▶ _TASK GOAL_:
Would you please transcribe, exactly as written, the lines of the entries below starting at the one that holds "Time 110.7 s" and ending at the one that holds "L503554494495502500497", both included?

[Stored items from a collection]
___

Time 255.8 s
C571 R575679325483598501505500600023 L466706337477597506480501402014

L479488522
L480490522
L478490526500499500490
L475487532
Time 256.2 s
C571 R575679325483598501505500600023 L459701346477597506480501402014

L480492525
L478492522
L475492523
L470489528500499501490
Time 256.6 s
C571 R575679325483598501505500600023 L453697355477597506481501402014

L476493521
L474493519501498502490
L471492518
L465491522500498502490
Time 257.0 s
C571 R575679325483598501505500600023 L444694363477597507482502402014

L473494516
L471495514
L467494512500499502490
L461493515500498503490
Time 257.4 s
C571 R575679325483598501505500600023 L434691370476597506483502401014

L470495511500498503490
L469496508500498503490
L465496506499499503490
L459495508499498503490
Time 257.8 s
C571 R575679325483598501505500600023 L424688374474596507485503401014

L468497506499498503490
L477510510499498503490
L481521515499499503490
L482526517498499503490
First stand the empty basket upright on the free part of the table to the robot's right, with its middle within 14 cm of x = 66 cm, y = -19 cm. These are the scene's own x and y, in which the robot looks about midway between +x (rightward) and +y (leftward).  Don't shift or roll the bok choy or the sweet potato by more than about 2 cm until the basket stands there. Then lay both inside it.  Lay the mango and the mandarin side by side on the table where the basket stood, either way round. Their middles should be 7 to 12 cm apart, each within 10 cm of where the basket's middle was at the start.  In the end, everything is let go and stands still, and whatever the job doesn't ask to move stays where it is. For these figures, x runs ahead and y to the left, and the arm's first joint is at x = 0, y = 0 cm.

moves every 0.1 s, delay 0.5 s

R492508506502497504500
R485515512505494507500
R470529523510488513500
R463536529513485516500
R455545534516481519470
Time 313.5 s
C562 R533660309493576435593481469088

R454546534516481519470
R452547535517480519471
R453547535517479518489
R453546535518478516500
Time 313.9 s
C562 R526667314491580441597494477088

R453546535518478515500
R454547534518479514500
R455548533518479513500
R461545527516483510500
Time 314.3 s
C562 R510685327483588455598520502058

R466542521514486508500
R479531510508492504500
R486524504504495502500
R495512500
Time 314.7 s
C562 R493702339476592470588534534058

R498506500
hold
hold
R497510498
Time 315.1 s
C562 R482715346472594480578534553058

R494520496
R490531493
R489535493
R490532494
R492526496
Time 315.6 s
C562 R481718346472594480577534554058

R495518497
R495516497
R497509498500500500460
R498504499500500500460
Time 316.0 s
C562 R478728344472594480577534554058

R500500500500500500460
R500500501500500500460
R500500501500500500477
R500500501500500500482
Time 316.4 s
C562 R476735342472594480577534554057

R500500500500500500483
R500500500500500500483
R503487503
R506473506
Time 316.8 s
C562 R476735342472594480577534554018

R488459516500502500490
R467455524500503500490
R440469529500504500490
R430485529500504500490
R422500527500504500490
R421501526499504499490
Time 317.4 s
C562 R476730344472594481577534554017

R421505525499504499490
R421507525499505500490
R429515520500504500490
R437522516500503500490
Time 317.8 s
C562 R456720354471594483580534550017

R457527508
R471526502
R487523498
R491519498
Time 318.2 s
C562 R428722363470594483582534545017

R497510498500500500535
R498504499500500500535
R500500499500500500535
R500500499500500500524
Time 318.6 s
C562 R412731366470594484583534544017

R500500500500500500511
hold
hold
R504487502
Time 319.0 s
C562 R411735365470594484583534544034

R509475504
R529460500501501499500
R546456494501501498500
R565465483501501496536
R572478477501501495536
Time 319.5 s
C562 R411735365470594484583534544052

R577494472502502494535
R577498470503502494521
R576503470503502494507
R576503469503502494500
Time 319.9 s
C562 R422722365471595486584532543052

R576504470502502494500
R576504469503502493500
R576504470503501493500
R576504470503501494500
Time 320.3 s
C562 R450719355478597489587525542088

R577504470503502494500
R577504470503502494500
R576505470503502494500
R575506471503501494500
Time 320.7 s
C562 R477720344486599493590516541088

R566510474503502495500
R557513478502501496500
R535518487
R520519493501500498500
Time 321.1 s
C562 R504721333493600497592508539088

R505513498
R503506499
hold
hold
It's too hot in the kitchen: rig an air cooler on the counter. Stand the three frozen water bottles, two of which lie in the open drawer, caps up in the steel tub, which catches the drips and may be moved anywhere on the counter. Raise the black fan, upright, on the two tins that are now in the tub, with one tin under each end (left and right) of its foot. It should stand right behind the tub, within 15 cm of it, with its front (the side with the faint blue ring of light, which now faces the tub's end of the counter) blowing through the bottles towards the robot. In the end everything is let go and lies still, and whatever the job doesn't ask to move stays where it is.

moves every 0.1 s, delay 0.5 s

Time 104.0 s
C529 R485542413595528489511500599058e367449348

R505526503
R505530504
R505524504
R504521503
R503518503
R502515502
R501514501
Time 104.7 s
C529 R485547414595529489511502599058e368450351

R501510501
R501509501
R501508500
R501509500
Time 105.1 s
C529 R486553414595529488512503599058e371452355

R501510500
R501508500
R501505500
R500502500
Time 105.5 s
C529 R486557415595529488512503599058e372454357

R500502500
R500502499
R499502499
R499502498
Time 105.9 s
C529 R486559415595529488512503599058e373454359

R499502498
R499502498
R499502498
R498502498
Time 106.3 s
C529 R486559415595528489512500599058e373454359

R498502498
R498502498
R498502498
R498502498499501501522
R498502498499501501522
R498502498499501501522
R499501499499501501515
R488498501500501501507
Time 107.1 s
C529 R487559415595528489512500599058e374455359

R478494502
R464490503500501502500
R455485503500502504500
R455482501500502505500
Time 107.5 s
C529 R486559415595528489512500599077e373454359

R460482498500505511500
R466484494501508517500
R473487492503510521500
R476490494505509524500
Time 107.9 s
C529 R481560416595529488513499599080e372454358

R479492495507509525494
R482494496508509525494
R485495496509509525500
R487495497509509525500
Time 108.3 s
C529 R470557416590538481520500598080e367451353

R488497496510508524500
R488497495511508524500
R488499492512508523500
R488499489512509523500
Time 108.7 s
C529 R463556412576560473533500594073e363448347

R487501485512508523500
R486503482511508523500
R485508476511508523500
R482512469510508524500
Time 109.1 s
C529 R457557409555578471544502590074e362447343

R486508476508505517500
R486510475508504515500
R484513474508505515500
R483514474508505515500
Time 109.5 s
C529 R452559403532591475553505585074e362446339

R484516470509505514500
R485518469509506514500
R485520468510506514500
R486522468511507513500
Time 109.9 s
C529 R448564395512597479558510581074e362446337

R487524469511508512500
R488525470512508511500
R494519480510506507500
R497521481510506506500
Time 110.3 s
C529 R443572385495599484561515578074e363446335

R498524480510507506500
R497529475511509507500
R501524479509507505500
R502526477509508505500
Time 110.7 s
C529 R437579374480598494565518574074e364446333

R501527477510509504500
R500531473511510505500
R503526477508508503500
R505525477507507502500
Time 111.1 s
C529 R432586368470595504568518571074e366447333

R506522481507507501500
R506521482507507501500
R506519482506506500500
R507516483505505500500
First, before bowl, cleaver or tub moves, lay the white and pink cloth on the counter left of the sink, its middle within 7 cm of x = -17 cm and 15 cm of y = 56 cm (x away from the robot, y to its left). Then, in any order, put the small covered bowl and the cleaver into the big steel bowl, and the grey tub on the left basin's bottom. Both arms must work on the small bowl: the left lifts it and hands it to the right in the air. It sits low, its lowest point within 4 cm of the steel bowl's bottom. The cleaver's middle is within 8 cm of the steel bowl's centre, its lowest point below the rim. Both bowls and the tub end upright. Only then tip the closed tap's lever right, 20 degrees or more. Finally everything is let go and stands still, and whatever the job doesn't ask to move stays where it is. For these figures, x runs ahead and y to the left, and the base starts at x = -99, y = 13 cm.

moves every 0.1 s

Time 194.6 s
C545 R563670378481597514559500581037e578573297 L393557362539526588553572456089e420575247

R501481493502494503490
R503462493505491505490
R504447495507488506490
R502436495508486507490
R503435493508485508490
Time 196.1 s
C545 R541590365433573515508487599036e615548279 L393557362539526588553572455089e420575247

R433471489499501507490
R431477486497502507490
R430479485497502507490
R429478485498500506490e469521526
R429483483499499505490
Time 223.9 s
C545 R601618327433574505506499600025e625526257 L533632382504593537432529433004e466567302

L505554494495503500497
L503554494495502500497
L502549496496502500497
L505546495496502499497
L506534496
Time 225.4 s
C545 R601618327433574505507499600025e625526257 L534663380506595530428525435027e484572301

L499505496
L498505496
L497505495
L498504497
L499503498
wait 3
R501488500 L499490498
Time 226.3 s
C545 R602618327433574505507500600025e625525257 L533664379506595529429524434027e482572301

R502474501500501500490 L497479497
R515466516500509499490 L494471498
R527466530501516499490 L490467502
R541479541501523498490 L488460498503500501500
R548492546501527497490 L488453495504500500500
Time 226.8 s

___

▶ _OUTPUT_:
Time 110.7 s
C529 R437579374480598494565518574074e364446333

R501527477510509504500
R500531473511510505500
R503526477508508503500
R505525477507507502500
Time 111.1 s
C529 R432586368470595504568518571074e366447333

R506522481507507501500
R506521482507507501500
R506519482506506500500
R507516483505505500500
First, before bowl, cleaver or tub moves, lay the white and pink cloth on the counter left of the sink, its middle within 7 cm of x = -17 cm and 15 cm of y = 56 cm (x away from the robot, y to its left). Then, in any order, put the small covered bowl and the cleaver into the big steel bowl, and the grey tub on the left basin's bottom. Both arms must work on the small bowl: the left lifts it and hands it to the right in the air. It sits low, its lowest point within 4 cm of the steel bowl's bottom. The cleaver's middle is within 8 cm of the steel bowl's centre, its lowest point below the rim. Both bowls and the tub end upright. Only then tip the closed tap's lever right, 20 degrees or more. Finally everything is let go and stands still, and whatever the job doesn't ask to move stays where it is. For these figures, x runs ahead and y to the left, and the base starts at x = -99, y = 13 cm.

moves every 0.1 s

Time 194.6 s
C545 R563670378481597514559500581037e578573297 L393557362539526588553572456089e420575247

R501481493502494503490
R503462493505491505490
R504447495507488506490
R502436495508486507490
R503435493508485508490
Time 196.1 s
C545 R541590365433573515508487599036e615548279 L393557362539526588553572455089e420575247

R433471489499501507490
R431477486497502507490
R430479485497502507490
R429478485498500506490e469521526
R429483483499499505490
Time 223.9 s
C545 R601618327433574505506499600025e625526257 L533632382504593537432529433004e466567302

L505554494495503500497
L503554494495502500497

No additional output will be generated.